薄暗い部屋の奥から小さな鳥の鳴き声が聞こえる。
ぴぃぴぃとか細い声を上げているのは、親鳥が迎えに来たと気づいているからだろうか。
(ここまで誰もいない? なぜだ?)
いくら騒動が起きているとは言え、重要な倉庫が手薄になるなど、本来ありえない話だ。
となればこの部屋のどこかに潜んでいる可能性が高い。
ロディアスが雛のいる檻に手をかけるのを待っているのか。
(ならば仕方ない。俺が動くか。向こうは何人いるかわからないしな。強行突破だ)
ロディアスはまっすぐに檻のほうへ駆け寄る。
つり下がった箱からガタガタ、バサバサと音が聞こえるけれど、中身がまったく見えなかった。
精霊鳥なのか、偽物か判断がつかない。
しかし箱を囲む、檻の鍵が魔法道具でできていると気づき、ロディアスは迷わず開ける決断をした。
懐から取り出したのはハンスレットの書庫の鍵。
リュミザが言うには、鍵穴が魔法道具であれば反応する代物だから、試す価値は大いにあるらしい。
賭けではあるが鍵穴にゆっくり近づけると、鍵はいままで見た覚えのない形へと変化した。
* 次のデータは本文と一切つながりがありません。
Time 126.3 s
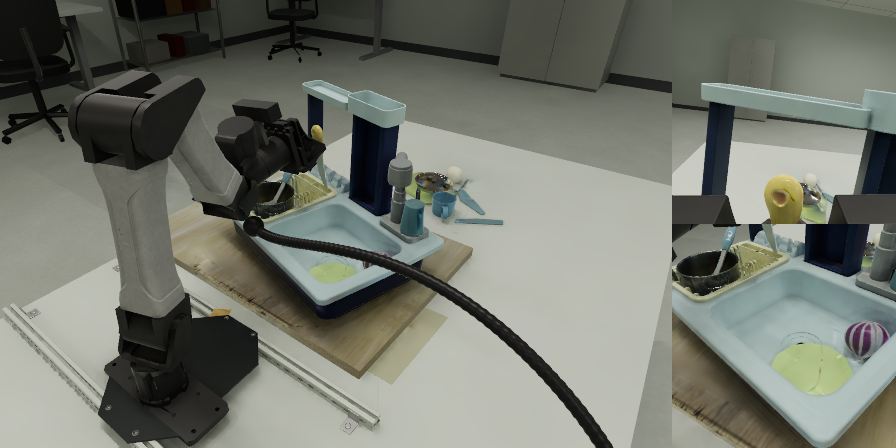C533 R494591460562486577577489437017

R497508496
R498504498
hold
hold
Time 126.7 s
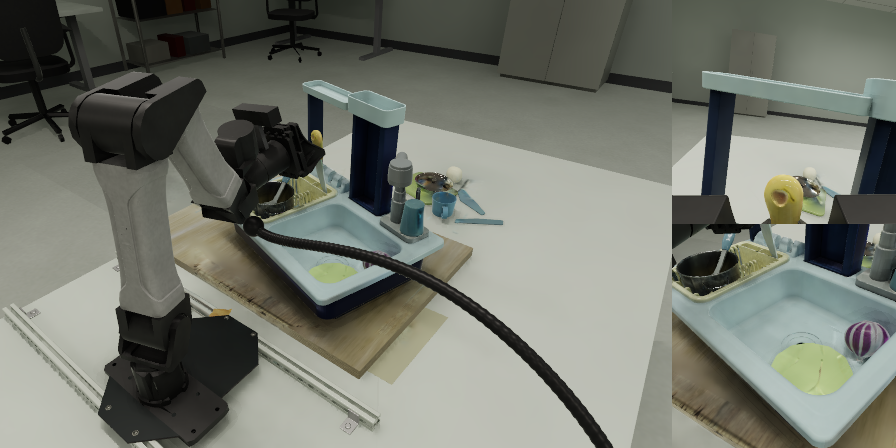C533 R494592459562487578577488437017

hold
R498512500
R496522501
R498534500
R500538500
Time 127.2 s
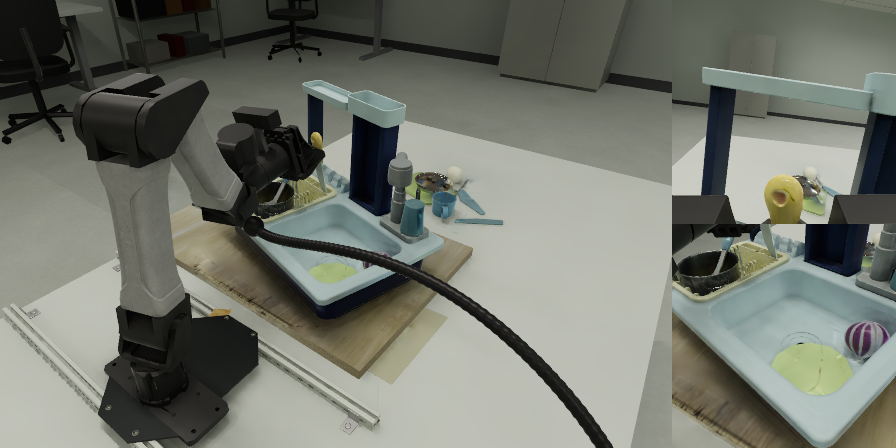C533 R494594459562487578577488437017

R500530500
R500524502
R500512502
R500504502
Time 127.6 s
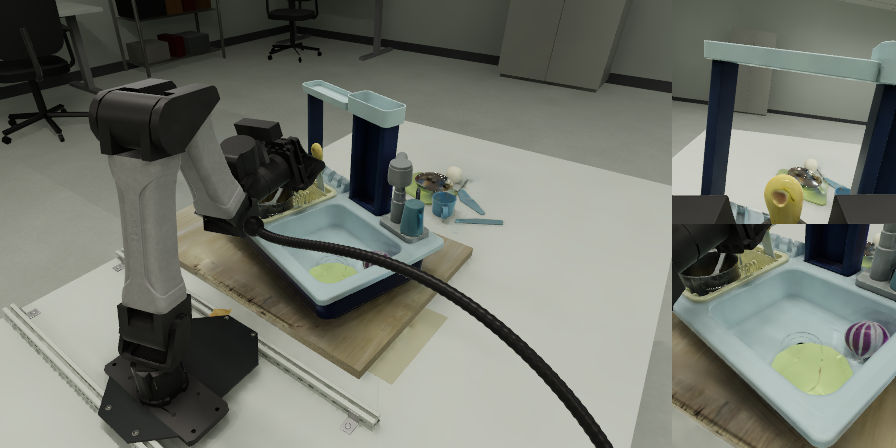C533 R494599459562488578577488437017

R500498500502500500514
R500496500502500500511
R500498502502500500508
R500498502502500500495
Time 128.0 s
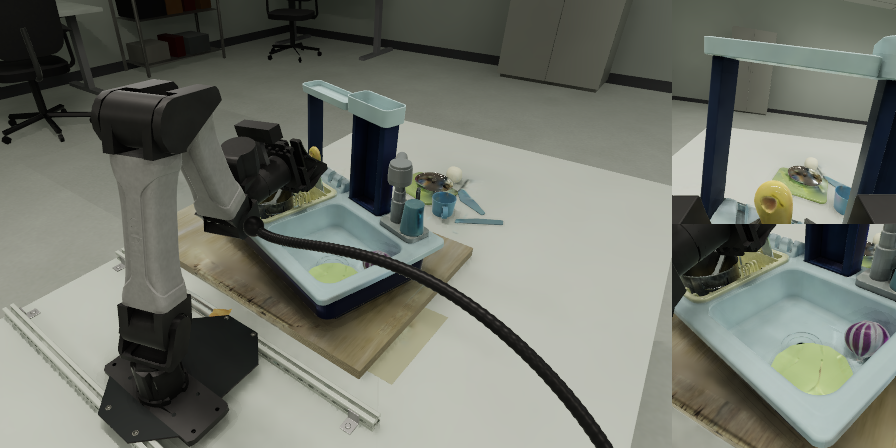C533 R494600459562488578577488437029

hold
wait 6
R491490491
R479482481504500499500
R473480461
ロディアスがすかさず差し込み、回せば――カチャンと掛けがねが、鍵先で跳ねる音がした。
(よし!)
急いで檻の扉を開くとピタッと鳴きやんだ。
そっと箱の中を覗いてみればぺちぺちと頬に羽が当たる。
「一丁前に威嚇か? 可愛いことこの上ないな。さあ、出てこい。親のところへ連れて行ってやる」
箱の隅で小さくなっている鳥へ、手を差し伸ばせばくちばしでつつかれた。
だがあまりにも威力がなく、かなり弱っているのではと推測できる。
仕方ないと傷を覚悟で手を檻の奥へ伸ばすと――
「そこまでです。これ以上は窃盗ですよ」
「――はっ、よく言う。拐かしておいて窃盗とは恐れ入るな」
すっと首筋に当てられた剣先。気配を感じていたが、ロディアスはあえて反応をしなかった。
相手は一人だった。いまは雛の救出が先だ。
ゆっくりと振り返り、檻の入り口を背で庇う。
目の前に立っていたのは遊戯場でも見た男。仮面をしているけれどわかる。ロディアスと気づいた――王国軍副隊長だ。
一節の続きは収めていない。